Well, again, we have, we are expecting additional regulation. We may see changes in regulation, and then we may see an evolution in how those regulations are interpreted. This is almost ne necessarily going to require more fine grain policy control. There may be overlaps between what regulations require between jurisdictions, but there may not be in some case too. So having a platform that allows you to implement different regulations and, and facilitate compliance is gonna require, you know, a greater degree of control at the data level.
And then to be able to produce metrics that show how well you're complying with the different regulations. I've talked a bit about how consumers submit DSRs being able to protect these communications is paramount too. It's difficult if you're somebody's mailing in something physically, but if they're using email or a web Porwal companies need to be able to protect that information as well, the channel that it, and, and the contents of the complaint.
So protecting encrypting the channel encrypting what's stored encrypting all aspects of the communication and providing access controls for that will be a paramount concern too. There's a role for emerging technology. Blockchain has a strength for creating auditable records that can be really useful for privacy and consent, but none have really gained any attraction here yet.

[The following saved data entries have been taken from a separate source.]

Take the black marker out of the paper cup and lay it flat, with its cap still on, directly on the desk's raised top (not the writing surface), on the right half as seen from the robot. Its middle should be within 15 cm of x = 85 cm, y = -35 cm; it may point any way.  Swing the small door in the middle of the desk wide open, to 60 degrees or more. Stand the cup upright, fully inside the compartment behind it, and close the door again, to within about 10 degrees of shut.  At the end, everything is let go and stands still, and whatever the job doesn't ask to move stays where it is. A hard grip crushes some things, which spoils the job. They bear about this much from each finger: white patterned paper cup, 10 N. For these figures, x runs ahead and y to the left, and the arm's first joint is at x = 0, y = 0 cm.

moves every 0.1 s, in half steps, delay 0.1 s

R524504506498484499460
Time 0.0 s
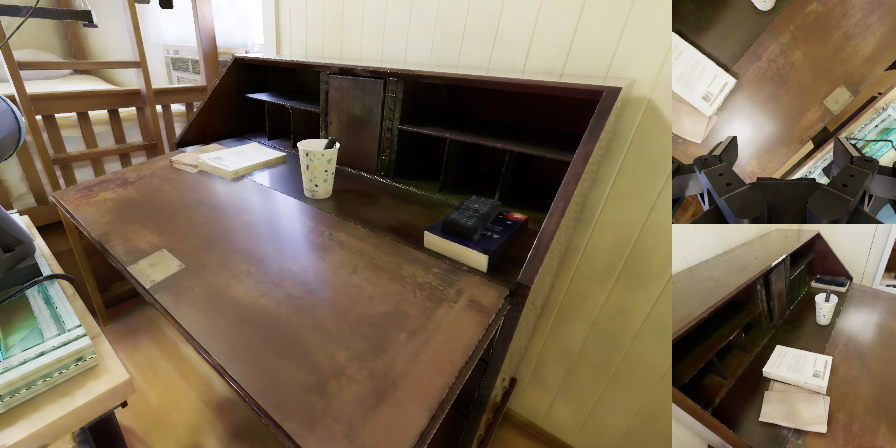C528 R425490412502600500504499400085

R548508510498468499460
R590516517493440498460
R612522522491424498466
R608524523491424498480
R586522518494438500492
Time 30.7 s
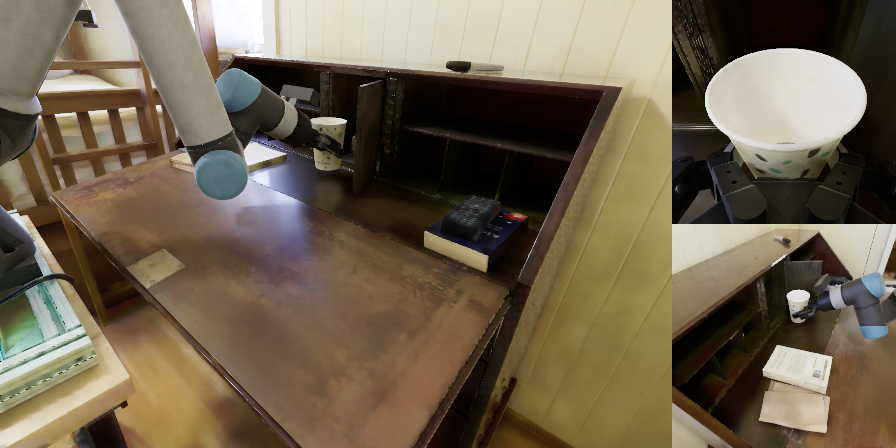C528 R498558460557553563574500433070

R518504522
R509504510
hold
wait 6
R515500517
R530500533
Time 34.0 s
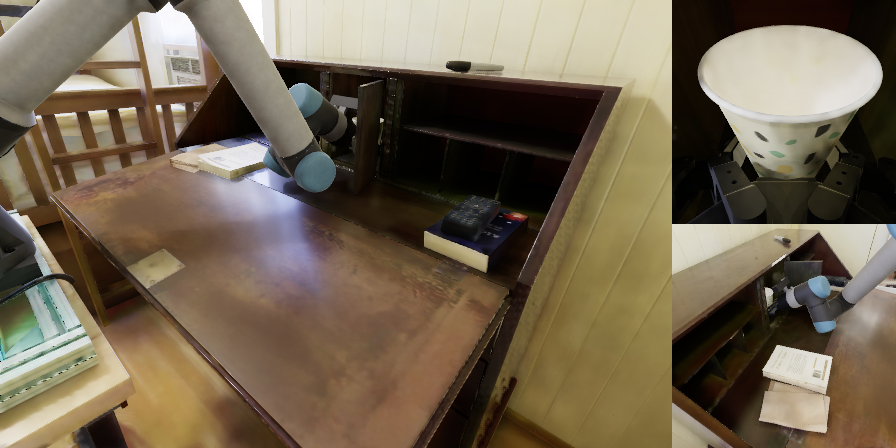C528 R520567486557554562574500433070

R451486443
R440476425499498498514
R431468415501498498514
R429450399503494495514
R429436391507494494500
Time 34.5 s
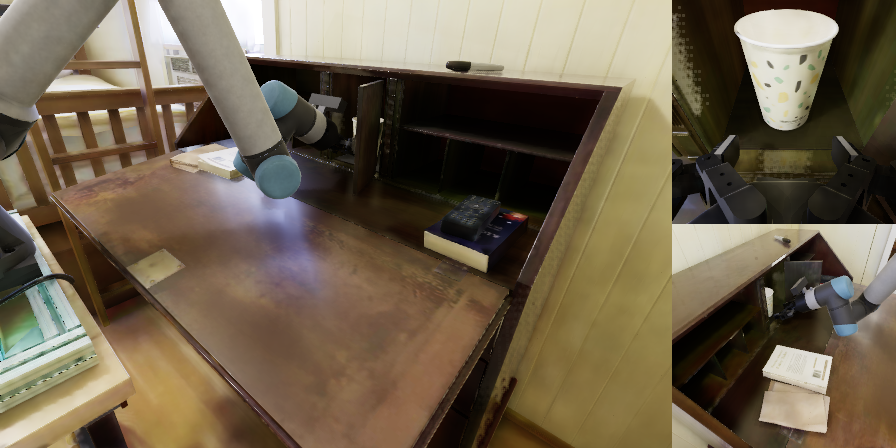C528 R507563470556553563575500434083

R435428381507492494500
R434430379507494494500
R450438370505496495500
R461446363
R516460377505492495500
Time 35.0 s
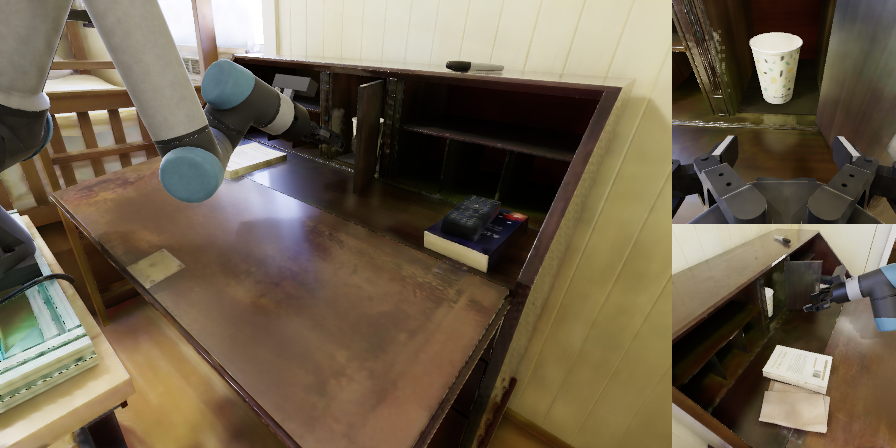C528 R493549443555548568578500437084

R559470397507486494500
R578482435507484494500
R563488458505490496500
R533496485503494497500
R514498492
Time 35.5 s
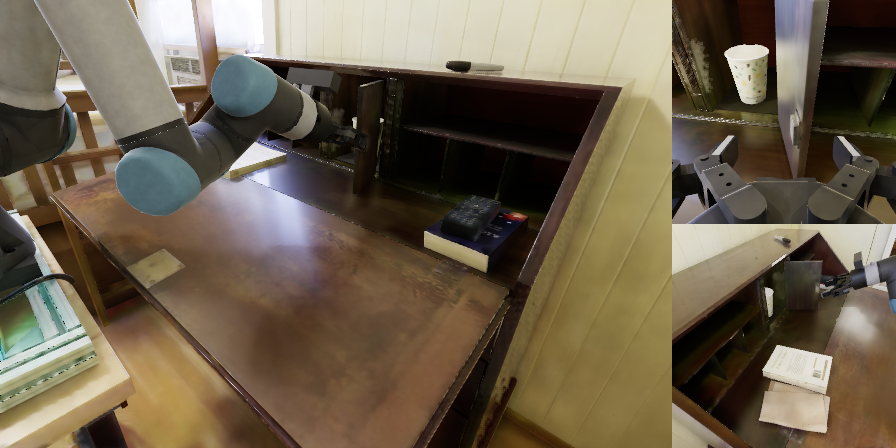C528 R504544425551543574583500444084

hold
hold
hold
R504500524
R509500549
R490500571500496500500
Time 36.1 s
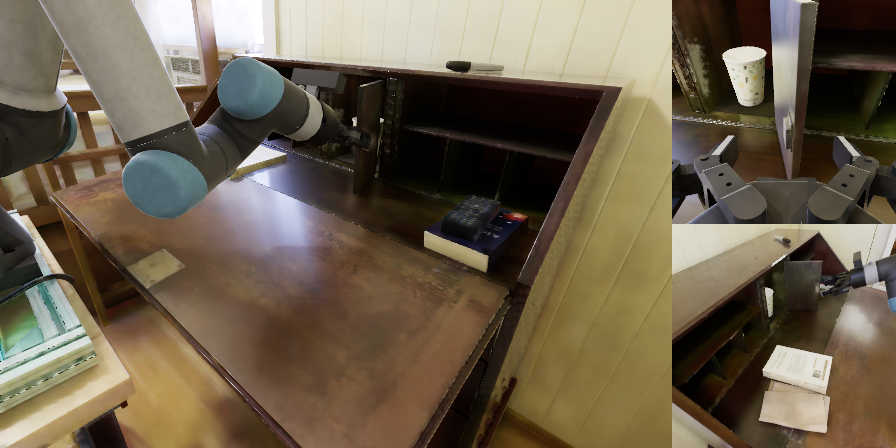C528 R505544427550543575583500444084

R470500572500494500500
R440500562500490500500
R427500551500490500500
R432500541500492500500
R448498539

We do see can Tara's consent receipts, specification that's, you know, a pretty straightforward way of generating a text based receipt with, you know, a minimum number of fields that are useful for tracking whether or not somebody has consented or withdrawn their consent. So that's something that we expect to see greater uptake of in the future. And then lastly, here, future data misuse. I was hinting about that with changing interpretations. We may see things that are considered okay to do with consumer data today, but in the years ahead, interpretation of these regulations may change.
And if so, these can sit in privacy management platforms have to be responsive to not only changes in additions to regulations around privacy around the world, but again, how, how are they interpreted from interpreted from one place to another? And with that, I will conclude and thank you for attending the event.